Il a envisagé une carrière dans le journalisme, mais c'est au cours d'un atelier sur la photographie sportive qu'il s'est rendu compte qu'il pouvait associer ses deux passions. « J'aimais la photo et j'aimais tout ce qui touchait au sport et au plein air, donc j'ai tout de suite accroché », explique Samo.

« Je suis photographe autodidacte, donc l'apprentissage des meilleures techniques pour différents sports n'a pas été chose facile, mais en même temps, c'était un apprentissage très agréable. J'ai travaillé dur et je voulais tout faire pour devenir photographe sportif. Mon ambition initiale était simplement de photographier le sport pour un journal local, et tout est parti de là. Je voulais toujours pousser plus loin, et c'est encore le cas. »

Pour son dernier projet personnel en date, il a voulu photographier des sportifs handicapés. Il cherchait à mettre l'accent sur leurs prouesses sportives, mais aussi sur les obstacles considérables qu'ils ont dû surmonter.

Ses deux appareils photo pour cette série étaient le Canon EOS 5D Mark IV et le Canon EOS 6D Mark II, équipés de l'objectif Canon EF 50 mm f/1,2L USM, l'objectif EF 24-70mm f/2,8L II USM, l'objectif EF 16-35 mm f/2,8L III USM, et l'objectif fisheye EF 8-15mm f/4L USM. Cette combinaison d'appareils et d'objectifs a permis à Samo d'essayer des approches créatives et de relever avec chaque photo un défi technique différent, allant des sentiers de lumière aux scènes d'action sous l'eau.

Pour remplir son objectif créatif, Samo a photographié ses sujets des deux manières différentes : d'une part, un portrait, pour révéler leur personnalité et montrer les difficultés physiques auxquelles ils ont dû faire face, et d'autre part, une photo d'action dynamique pour mettre l'accent sur leur courage, leur détermination et leurs succès. Les deux photos qui en résultent sont présentées sous forme de diptyque, pour mettre en évidence les deux côtés de leurs vies.

Le nageur slovène Darko Duric, né avec un seul bras et sans jambe, figure aux côtés de Felipe Nunes, un skateboarder brésilien qui a perdu ses jambes lors d'un accident de train en tant qu'enfant.
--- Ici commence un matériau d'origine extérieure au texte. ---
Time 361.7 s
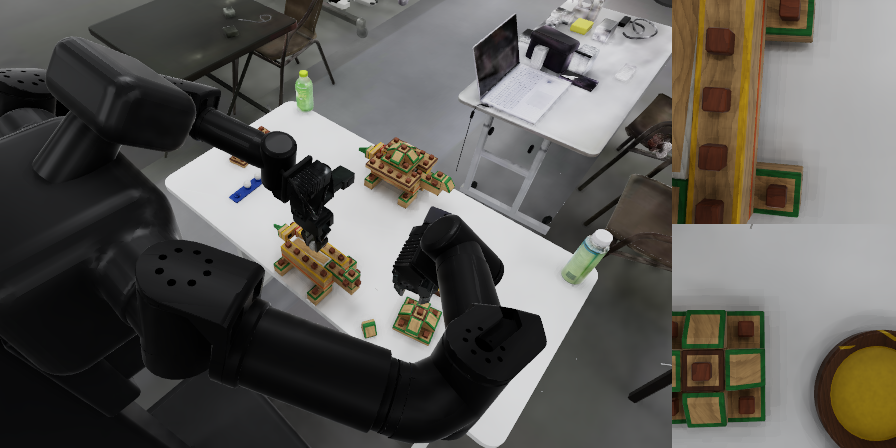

Deux autres sportifs que Samo a photographiés : la grimpeuse britannique Anoushé Husain, née sans avant-bras droit, et la sprinteuse britannique malvoyante Libby Clegg, médaillée d'or aux Jeux Paralympiques.

Dans cette série de photos remarquables, Samo met à l'honneur par ses images dynamiques, créatives et visuellement frappantes les personnalités, les compétences et la détermination à toute épreuve dont font preuve ces personnes incroyables.
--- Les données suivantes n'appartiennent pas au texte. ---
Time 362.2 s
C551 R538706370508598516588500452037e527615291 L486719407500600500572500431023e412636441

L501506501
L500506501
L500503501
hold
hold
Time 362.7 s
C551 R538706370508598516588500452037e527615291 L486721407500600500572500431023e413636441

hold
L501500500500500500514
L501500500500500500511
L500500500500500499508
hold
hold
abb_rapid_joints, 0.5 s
ÉTUDE DE CAS : LA PHOTOGRAPHIE DE DARKO

Le nageur handicapé Darko Duric a surmonté les difficultés pour devenir nageur paralympique et double champion du monde, et battre le record mondial de nage papillon 50 m en classe S4. En prenant son portrait et une photo en action, Samo voulait faire comprendre l'histoire de Darko. « Darko n'a qu'un seul bras, mais l'eau lui donne des ailes. C'est ce que je voulais montrer », explique Samo.

La séance photo a eu lieu dans une piscine à Ljubljana en Slovénie. Pour le portrait, Samo a demandé à deux assistants de jeter des seaux d'eau sur Darko, qui se tenait sur le plongeoir, l'un à sa gauche, l'autre à sa droite. L'eau a ainsi formé des sortes d'ailes avant de tomber au sol. Samo a capturé le mouvement de l'eau avec ses flashes de studio, l'éclairage principal étant placé à trois mètres devant le nageur et un rétroéclairage cinq mètres au-dessus de lui.
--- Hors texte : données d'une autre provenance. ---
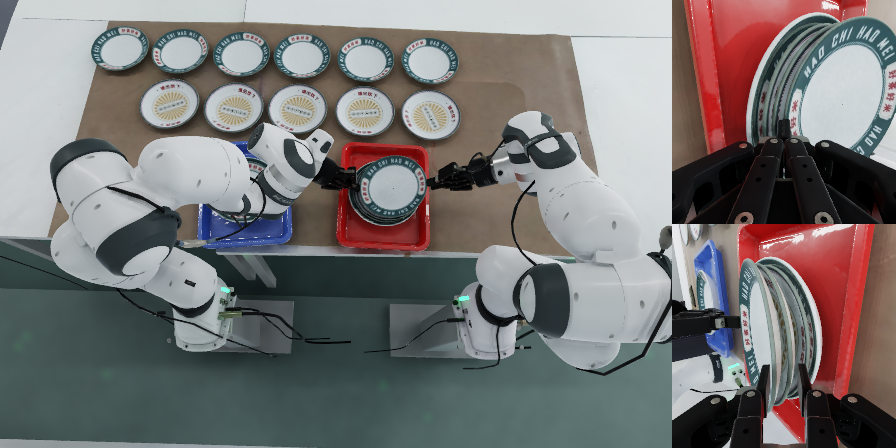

« J'avais prévu de me placer au bord de l'eau pour prendre le portrait, mais j'aurais alors été à un mètre et demi du sujet et il m'aurait fallu utiliser un objectif à grand angle pour le garder en vue, et je n'aime pas utiliser un tel objectif pour un portrait », continue Samo. « D'autre part, les murs blancs étaient à environ deux mètres de Darko, et avec un objectif grand angle, ils auraient été très visibles : il aurait été impossible de donner l'impression d'un arrière-plan sombre en me tenant si près de lui. »

Mais il a bien utilisé son objectif à grand angle EF 16-35 mm f/2,8L III USM pour la deuxième photo : une photo subaquatique de Darko en action dans la piscine.

Pour sa photo en action, Samo a mis en place deux flashes de studio sur les bords de la piscine, pour éclairer le sujet par-dessus, et un autre derrière un hublot dans la piscine pour éclairer le sujet par-dessous la surface de l'eau. Puis il est entré dans l'eau avec sa combinaison de plongée pour photographier Darko en action tandis qu'il traversait la piscine à la nage. L'appareil Canon EOS 5D Mark IV communiquait avec les éclairages via câbles raccordés à un émetteur sur le bord de la piscine.

Samo a utilisé la fonction AI Servo de l'appareil pour lui permettre d'obtenir des photos parfaitement nettes, et il s'est servi de la prise de vue en continu rapide offerte par le Canon EOS 5D Mark IV pour réaliser 6,5 images par secondes. « Quand on photographie un nageur avec deux bras, on a plus de chances d'obtenir une bonne photo, mais comme Darko n'a qu'un seul bras, je voulais maximiser mes chances de le prendre en phase d'entrée [avec le bras droit étendu vers l'avant et le visage visible] », explique Samo.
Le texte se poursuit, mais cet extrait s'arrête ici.